Tag: groente

De teloorgang van Colruyt

Op internet slaat Colruyt me voortdurend om de oren met dit bericht:

Colruyt2

Nu ben ik sinds jaar en dag klant bij dat bedrijf, waar ik maandelijks een slordige vijfhonderd euro besteed, al gebeurt dat de laatste tijd met aanzienlijk minder enthousiasme.Ze laten immers steeds vaker steken vallen:

─  artikelen die ik pleeg aan te schaffen, verdwijnen plots en onaangekondigd uit het assortiment en keren nooit meer terug;
─ het aantal lege rekken neemt stelselmatig toe, naar verluidt omdat ze bij leveranciers niet de gewenste prijs kunnen bedingen;
─  de kwaliteit van wat ze aan fruit en groente aanbieden, laat zeer te wensen over.

Bij mijn laatste bezoek kocht ik onder meer:
– Pruimen … die gewoon niet te pruimen waren.
– Witte druiven … die enkel als pitloze variant beschikbaar waren en waar kraak noch smaak aan zat. Echt een foute hap.
– Gele kiwi’s … die pas na een eeuwigheid rijp zijn en zelfs dan nog een lamentabel resultaat opleveren.
– Bananen … die weliswaar eetbaar zijn, maar geenszins het niveau van Chiquita of Fyffes halen.

Colruyt betrekt fruit en groente grotendeels bij een handelaar die Papillon heet en uitpakt met een nogal onnozele slogan: “fruitzinnig lekker fruit”.

Fruitzinnig lekker?! Hoe verzinnen ze het en daar klopt dus geen ene donder van. Minderwaardig spul, dat is wat ze verkopen.

Ik ga voortaan wel naar een groenteboer.

Dat ruimt lekker op

Jopididoe! Wat keken we blij gisterenmorgen. Mijn hart zong op van vreugde toen ik me gezapig, want fietsend, door het bedaarde West-Vlaamse landschap voortbewoog, want ze zijn er eindelijk aan begonnen, zij het op treuzelige wijze.

Ik heb het over het rooien, het oogsten, het hakselen … ja, hoe heet dat kortwieken van mais eigenlijk? Tijdens mijn fietstocht zag ik namelijk twee niets ontziende machines, die zich meedogenloos een weg door dat gewas baanden en de hoogbenige stengels neermaaiden als waren het lucifershoutjes. Opgekrast staat netjes, al kan men het stoppelveld dat achterblijft bezwaarlijk met een schoonheidsprijs bedenken.

Ik haat mais vanuit mijn tenen. Die beplanting belemmert in niet geringe mate mijn kijk op de wereld en op kruispunten is het een ronduit gevaarlijke uitzichtbelemmering.

Nu nog het suikerriet en het bamboe … en ik ben helemaal in mijn knollentuin.

maisoogst

Ik vraag maar raak

Ik houd me al bijna mijn hele leven onledig met het uitzoeken van prangende kwesties: vragen waarop ik pas na flink wat vijven en zessen en dan nog mondjesmaat een enigszins afdoend antwoord vermag te verzinnen.

Zo heb ik me bijvoorbeeld het ongans gezocht naar de verschillen tussen een gans en een eend, tussen een boot en een schip, of tussen een rivier en een stroom. Tegenwoordig probeer ik uit te vogelen wanneer ik tijdens het koken in een gerecht uien dan wel sjalotten dien te gebruiken. Ik raak er maar niet wijs uit.
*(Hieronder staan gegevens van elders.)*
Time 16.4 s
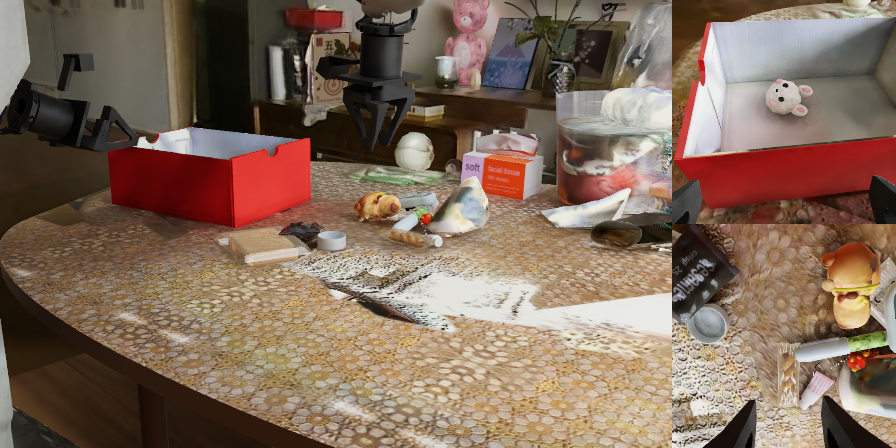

Naar verluidt zou een sjalot over een delicatere smaak beschikken, maar eerlijk gezegd merk ik daar weinig van en dat veroorzaakt een flinke deuk in het imago van fijnproever dat ik mezelf graag aanmeet. Het verschil voel ik vooral in mijn portemonnee, want sjalotten zijn aanzienlijk duurder dan uien.

Ik had mijn moeder tekst en uitleg moeten vragen toen ze nog leefde. Zij was dusdanig bedreven in de kunst van het koken, dat ze er haar beroep van maakte en met fraai gecomponeerde gerechten duizenden mensen tot het aanheffen van jubelzangen dreef. Ze zou het me ongetwijfeld haarfijn uitgelegd hebben, want ze wist haar weetje wel.

Ik tast dus vooralsnog in het duister en blijf sjalot een koddige naam vinden voor een groente. Nu ja, dat is artisjok ook. En komkommer. En pompoen. En rammenas. En … basta!

Aangezien ik nog nooit van sjalottensoep gehoord heb, begeef ik me nu naar de keuken om daar uiensoep klaar te stomen, met alle gevolgen van dien. Zoals Erasmus al schreef in zijn Adagia: Suus cuique crepitus bene olet. Iedereen vindt zijn eigen winden prima ruiken.